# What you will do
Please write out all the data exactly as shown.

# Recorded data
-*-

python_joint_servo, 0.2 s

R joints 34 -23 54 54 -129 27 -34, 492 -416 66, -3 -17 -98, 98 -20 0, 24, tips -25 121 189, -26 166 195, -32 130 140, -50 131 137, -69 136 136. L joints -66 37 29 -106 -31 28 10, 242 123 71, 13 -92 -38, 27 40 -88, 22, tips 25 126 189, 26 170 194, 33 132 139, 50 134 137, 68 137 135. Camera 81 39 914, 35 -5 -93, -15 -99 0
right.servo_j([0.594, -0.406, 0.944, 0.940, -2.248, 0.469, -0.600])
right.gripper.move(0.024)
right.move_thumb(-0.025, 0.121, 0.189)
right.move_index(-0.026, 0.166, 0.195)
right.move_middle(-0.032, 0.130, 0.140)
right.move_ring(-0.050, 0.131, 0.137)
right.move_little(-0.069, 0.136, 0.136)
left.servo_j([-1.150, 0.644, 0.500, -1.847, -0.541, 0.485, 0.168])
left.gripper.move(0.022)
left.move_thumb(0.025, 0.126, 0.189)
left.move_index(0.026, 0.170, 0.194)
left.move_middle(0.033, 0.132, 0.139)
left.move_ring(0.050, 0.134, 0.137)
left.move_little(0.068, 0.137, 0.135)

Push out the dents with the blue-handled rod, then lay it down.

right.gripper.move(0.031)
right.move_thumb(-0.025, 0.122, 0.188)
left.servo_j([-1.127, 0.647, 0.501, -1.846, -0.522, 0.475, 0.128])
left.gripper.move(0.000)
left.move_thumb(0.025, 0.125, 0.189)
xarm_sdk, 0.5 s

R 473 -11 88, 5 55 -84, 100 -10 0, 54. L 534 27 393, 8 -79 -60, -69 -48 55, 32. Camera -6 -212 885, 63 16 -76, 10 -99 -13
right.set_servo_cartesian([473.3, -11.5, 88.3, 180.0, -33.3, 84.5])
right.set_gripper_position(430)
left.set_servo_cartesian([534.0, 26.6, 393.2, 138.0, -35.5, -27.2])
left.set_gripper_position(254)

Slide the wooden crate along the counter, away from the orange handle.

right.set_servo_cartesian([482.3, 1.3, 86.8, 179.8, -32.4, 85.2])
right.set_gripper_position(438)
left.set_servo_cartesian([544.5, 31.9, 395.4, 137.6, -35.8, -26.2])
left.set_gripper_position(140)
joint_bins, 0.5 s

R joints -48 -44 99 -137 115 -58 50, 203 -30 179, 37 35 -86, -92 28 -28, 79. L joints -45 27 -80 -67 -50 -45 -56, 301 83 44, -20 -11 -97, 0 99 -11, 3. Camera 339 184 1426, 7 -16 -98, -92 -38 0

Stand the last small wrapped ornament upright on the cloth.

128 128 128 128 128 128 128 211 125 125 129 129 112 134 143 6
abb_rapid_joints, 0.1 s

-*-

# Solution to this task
python_joint_servo, 0.2 s

R joints 34 -23 54 54 -129 27 -34, 492 -416 66, -3 -17 -98, 98 -20 0, 24, tips -25 121 189, -26 166 195, -32 130 140, -50 131 137, -69 136 136. L joints -66 37 29 -106 -31 28 10, 242 123 71, 13 -92 -38, 27 40 -88, 22, tips 25 126 189, 26 170 194, 33 132 139, 50 134 137, 68 137 135. Camera 81 39 914, 35 -5 -93, -15 -99 0
right.servo_j([0.594, -0.406, 0.944, 0.940, -2.248, 0.469, -0.600])
right.gripper.move(0.024)
right.move_thumb(-0.025, 0.121, 0.189)
right.move_index(-0.026, 0.166, 0.195)
right.move_middle(-0.032, 0.130, 0.140)
right.move_ring(-0.050, 0.131, 0.137)
right.move_little(-0.069, 0.136, 0.136)
left.servo_j([-1.150, 0.644, 0.500, -1.847, -0.541, 0.485, 0.168])
left.gripper.move(0.022)
left.move_thumb(0.025, 0.126, 0.189)
left.move_index(0.026, 0.170, 0.194)
left.move_middle(0.033, 0.132, 0.139)
left.move_ring(0.050, 0.134, 0.137)
left.move_little(0.068, 0.137, 0.135)

Push out the dents with the blue-handled rod, then lay it down.

right.gripper.move(0.031)
right.move_thumb(-0.025, 0.122, 0.188)
left.servo_j([-1.127, 0.647, 0.501, -1.846, -0.522, 0.475, 0.128])
left.gripper.move(0.000)
left.move_thumb(0.025, 0.125, 0.189)
xarm_sdk, 0.5 s

R 473 -11 88, 5 55 -84, 100 -10 0, 54. L 534 27 393, 8 -79 -60, -69 -48 55, 32. Camera -6 -212 885, 63 16 -76, 10 -99 -13
right.set_servo_cartesian([473.3, -11.5, 88.3, 180.0, -33.3, 84.5])
right.set_gripper_position(430)
left.set_servo_cartesian([534.0, 26.6, 393.2, 138.0, -35.5, -27.2])
left.set_gripper_position(254)

Slide the wooden crate along the counter, away from the orange handle.

right.set_servo_cartesian([482.3, 1.3, 86.8, 179.8, -32.4, 85.2])
right.set_gripper_position(438)
left.set_servo_cartesian([544.5, 31.9, 395.4, 137.6, -35.8, -26.2])
left.set_gripper_position(140)
joint_bins, 0.5 s

R joints -48 -44 99 -137 115 -58 50, 203 -30 179, 37 35 -86, -92 28 -28, 79. L joints -45 27 -80 -67 -50 -45 -56, 301 83 44, -20 -11 -97, 0 99 -11, 3. Camera 339 184 1426, 7 -16 -98, -92 -38 0

Stand the last small wrapped ornament upright on the cloth.

128 128 128 128 128 128 128 211 125 125 129 129 112 134 143 6
abb_rapid_joints, 0.1 s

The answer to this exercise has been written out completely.